Another stipulation shelved was that only religious groups with adherents totaling more than one percent of Bulgaria’s population would be eligible for state subsidies. Under this criteria, only the Bulgarian Orthodox Church and Bulgaria’s Muslims would have qualified. Now, it seems a different formula will apply for state subsidies to all religious groups.

The proposed Bulgarian Law on Religious Denominations has also been amended to continue to allow anonymous foreign donations to religious groups within Bulgaria.

The reason Bulgaria’s parliament has started to move to limit and restrict religious activity is largely in reaction to the spread of radical Islam. However, not to be seen to be directly discriminating against Muslims, the Bulgarian authorities have by default restricted the activities of all minority faiths within Bulgaria, including Catholics and other Christian denominations as well as Jews.

Many see this latest legislative approach in the Bulgarian parliament as being wholly ineffective in curtailing the threat of Islamic terrorism, however, but a real threat to religious freedom in Bulgaria. Ironically, because of Muslim numbers in Bulgaria, the proposed law would have had a disproportionate effect not on Muslims but on smaller groups such as non-Orthodox Christians and Jews.

“We have repeatedly requested that the MPs behind the bill amend or remove the worst aspects of the law (but) without success,” Kostov said. “The proposed law represents a fundamental attack on freedom of religion in our country.”
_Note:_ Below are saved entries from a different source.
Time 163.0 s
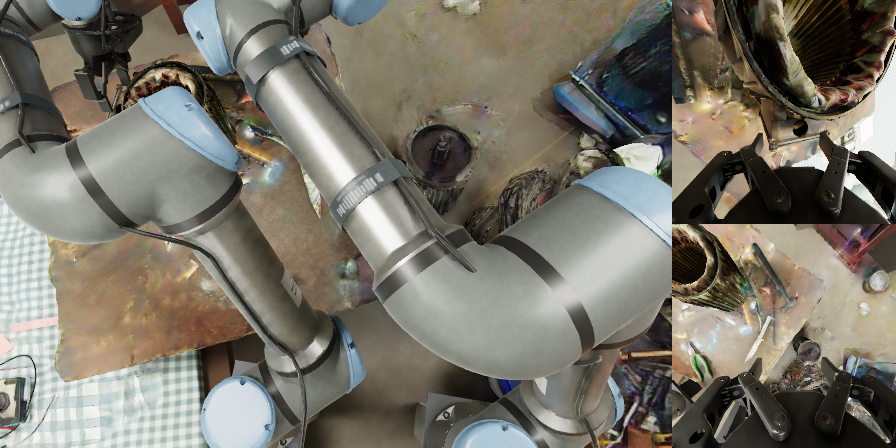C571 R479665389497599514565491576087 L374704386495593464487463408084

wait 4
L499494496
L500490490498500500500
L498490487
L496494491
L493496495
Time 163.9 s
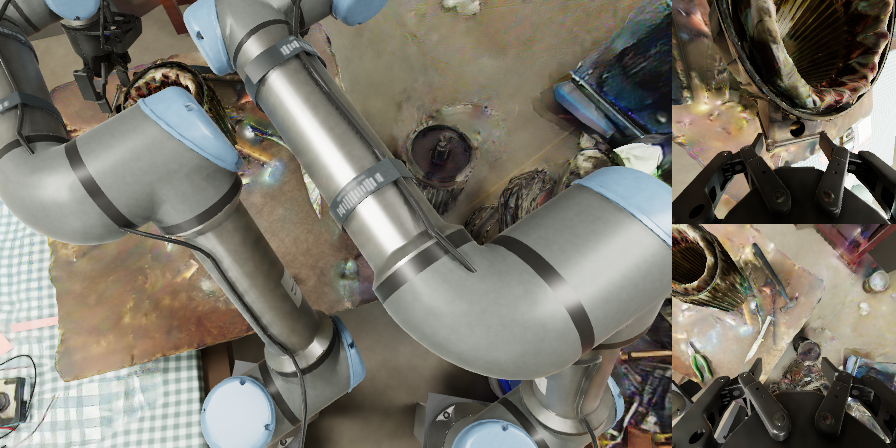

The lack of progress nationally has meant that the proposed law’s opponents have taken their concerns to European bodies. As Kostov explained, “As the Parliament has not acted to protect the rights of minority religions, we were left with no option but to seek a review of this law’s compatibility with international law. We have directly called on the National Assembly to adjourn further votes on this legislation until this has taken place.”

With the assistance of ADF International, a global human rights organization, the coalition of Bulgarian churches represented by Kostov has appealed to the Secretary General of the Council of Europe to refer the proposed law to the Venice Commission. This is an advisory body of the Council of Europe on constitutional matters. It ensures that all Council of Europe Member States bring their legal structures and laws into line with accepted European standards. ADF International and its allies want the Venice Commission to carry out an urgent review of Bulgaria’s Law on Religious Denominations.

“The European Convention on Human Rights secures the right of the people of Bulgaria to worship freely without unjustified interference. This request calls for urgent attention to the proposed Bulgarian law,” said Lorcán Price, legal counsel for ADF International.

“This latest proposed law will interfere with the right of Bulgarian churches to conduct their business without burdensome regulation and restrictions. Nobody should be deprived of the fundamental right to religious freedom. As the European Court of Human Rights has ruled in the past, the government should not engage in ‘picking favorites’ when it comes to churches,” Price said.